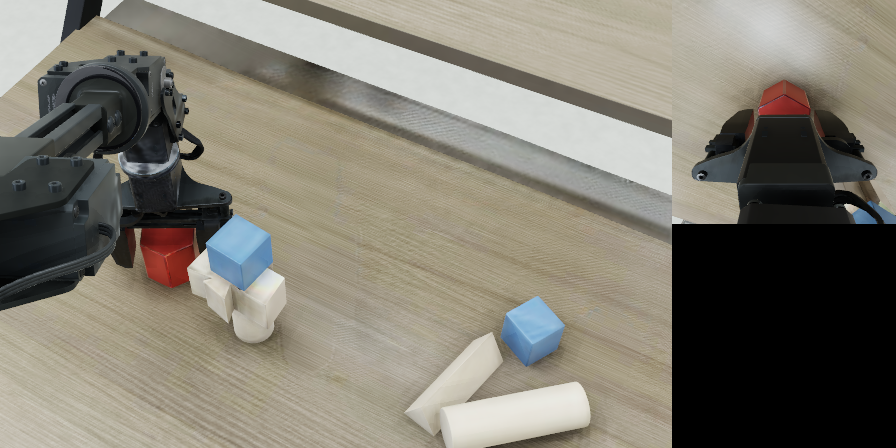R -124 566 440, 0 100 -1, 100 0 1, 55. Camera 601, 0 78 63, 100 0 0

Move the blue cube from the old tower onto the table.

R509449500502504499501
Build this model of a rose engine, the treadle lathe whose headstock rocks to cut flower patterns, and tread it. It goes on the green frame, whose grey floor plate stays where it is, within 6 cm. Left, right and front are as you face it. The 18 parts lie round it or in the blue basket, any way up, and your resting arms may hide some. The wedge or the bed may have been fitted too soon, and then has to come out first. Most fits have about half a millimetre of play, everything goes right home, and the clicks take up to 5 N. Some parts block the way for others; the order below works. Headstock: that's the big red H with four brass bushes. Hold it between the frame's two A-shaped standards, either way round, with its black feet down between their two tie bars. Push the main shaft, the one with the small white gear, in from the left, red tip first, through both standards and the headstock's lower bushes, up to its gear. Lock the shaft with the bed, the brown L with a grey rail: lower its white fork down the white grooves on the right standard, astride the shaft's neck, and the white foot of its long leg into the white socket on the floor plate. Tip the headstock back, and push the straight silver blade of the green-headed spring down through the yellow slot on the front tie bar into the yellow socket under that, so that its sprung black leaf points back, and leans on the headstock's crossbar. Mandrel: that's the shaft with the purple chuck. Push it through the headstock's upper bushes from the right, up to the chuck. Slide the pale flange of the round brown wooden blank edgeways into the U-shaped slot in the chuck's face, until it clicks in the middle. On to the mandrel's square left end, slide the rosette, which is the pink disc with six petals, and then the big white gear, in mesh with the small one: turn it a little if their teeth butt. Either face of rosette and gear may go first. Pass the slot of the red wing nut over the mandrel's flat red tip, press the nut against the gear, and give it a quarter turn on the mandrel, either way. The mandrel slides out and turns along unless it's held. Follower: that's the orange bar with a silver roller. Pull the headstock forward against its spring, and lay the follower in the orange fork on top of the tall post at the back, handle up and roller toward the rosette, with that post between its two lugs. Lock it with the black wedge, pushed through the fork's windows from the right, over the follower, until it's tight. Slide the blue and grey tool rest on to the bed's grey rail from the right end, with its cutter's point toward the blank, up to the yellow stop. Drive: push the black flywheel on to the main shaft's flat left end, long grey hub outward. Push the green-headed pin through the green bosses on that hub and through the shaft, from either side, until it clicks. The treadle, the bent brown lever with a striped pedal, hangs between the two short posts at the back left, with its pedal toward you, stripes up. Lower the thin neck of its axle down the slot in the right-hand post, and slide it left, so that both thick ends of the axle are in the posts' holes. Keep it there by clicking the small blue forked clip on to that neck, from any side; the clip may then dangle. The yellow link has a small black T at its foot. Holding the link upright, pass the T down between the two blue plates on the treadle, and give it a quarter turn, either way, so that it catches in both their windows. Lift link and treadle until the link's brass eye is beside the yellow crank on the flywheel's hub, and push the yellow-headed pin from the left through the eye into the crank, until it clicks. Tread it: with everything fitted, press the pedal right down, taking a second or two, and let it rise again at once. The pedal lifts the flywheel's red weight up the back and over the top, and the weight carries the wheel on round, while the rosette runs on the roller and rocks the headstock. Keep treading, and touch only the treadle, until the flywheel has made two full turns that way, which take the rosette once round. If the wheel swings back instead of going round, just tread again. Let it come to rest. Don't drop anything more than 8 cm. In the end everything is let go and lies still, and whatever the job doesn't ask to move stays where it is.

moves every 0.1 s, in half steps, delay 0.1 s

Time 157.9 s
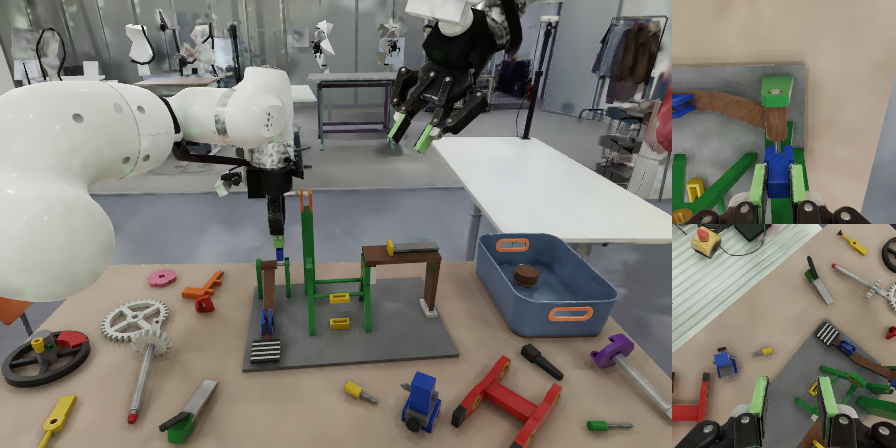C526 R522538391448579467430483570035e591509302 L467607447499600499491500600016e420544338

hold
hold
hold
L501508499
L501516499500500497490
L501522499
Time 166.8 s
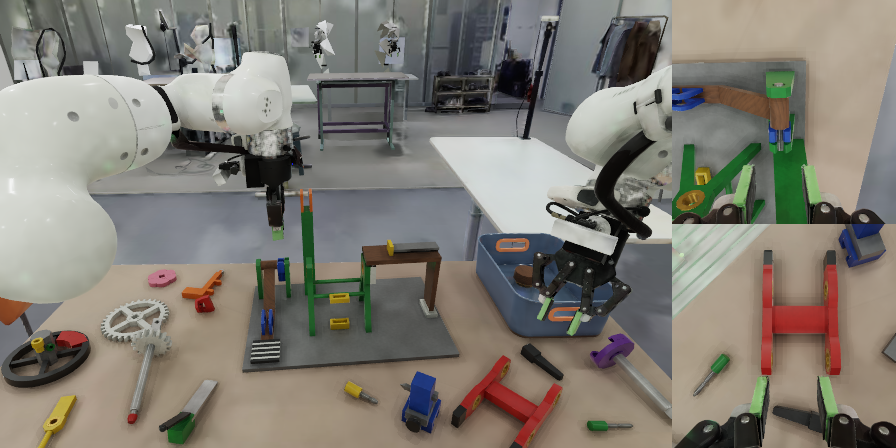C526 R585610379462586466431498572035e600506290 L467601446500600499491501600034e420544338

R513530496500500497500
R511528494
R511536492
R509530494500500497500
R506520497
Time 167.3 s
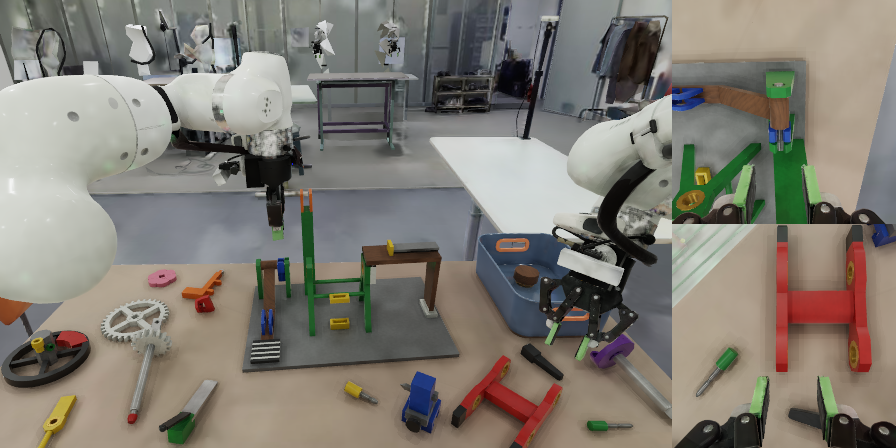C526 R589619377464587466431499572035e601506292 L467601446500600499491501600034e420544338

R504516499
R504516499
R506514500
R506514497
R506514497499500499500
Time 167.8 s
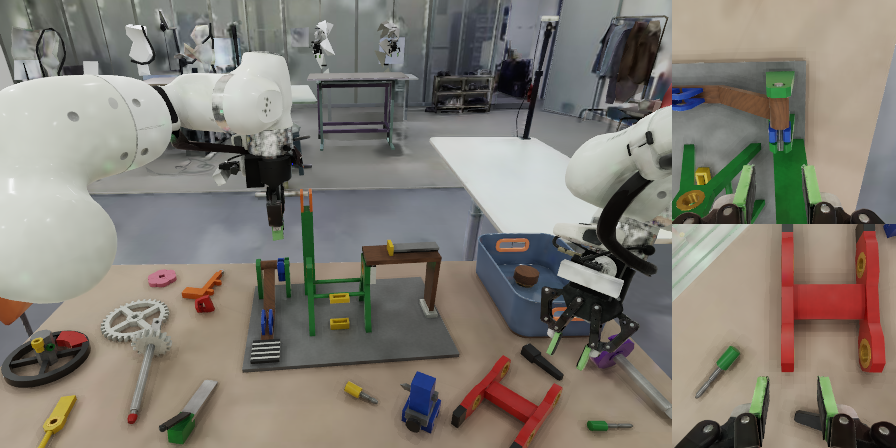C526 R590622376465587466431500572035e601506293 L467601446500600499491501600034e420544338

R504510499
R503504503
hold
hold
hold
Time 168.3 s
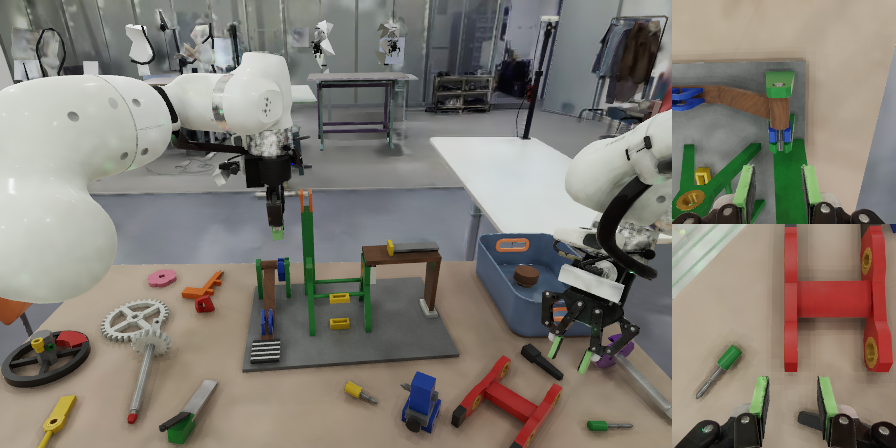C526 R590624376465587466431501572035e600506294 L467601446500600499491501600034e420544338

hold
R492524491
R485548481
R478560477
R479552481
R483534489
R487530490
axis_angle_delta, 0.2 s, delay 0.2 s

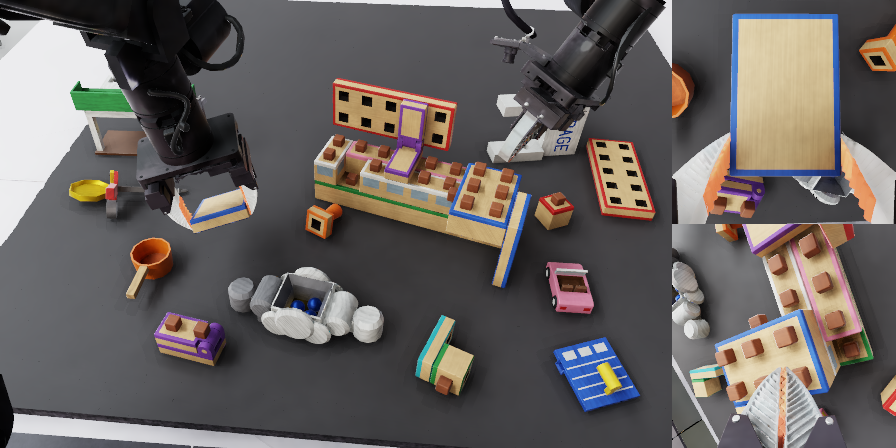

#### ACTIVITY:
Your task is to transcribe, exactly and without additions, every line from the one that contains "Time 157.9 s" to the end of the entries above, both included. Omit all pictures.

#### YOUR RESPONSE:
Time 157.9 s
C526 R522538391448579467430483570035e591509302 L467607447499600499491500600016e420544338

hold
hold
hold
L501508499
L501516499500500497490
L501522499
Time 166.8 s
C526 R585610379462586466431498572035e600506290 L467601446500600499491501600034e420544338

R513530496500500497500
R511528494
R511536492
R509530494500500497500
R506520497
Time 167.3 s
C526 R589619377464587466431499572035e601506292 L467601446500600499491501600034e420544338

R504516499
R504516499
R506514500
R506514497
R506514497499500499500
Time 167.8 s
C526 R590622376465587466431500572035e601506293 L467601446500600499491501600034e420544338

R504510499
R503504503
hold
hold
hold
Time 168.3 s
C526 R590624376465587466431501572035e600506294 L467601446500600499491501600034e420544338

hold
R492524491
R485548481
R478560477
R479552481
R483534489
R487530490
axis_angle_delta, 0.2 s, delay 0.2 s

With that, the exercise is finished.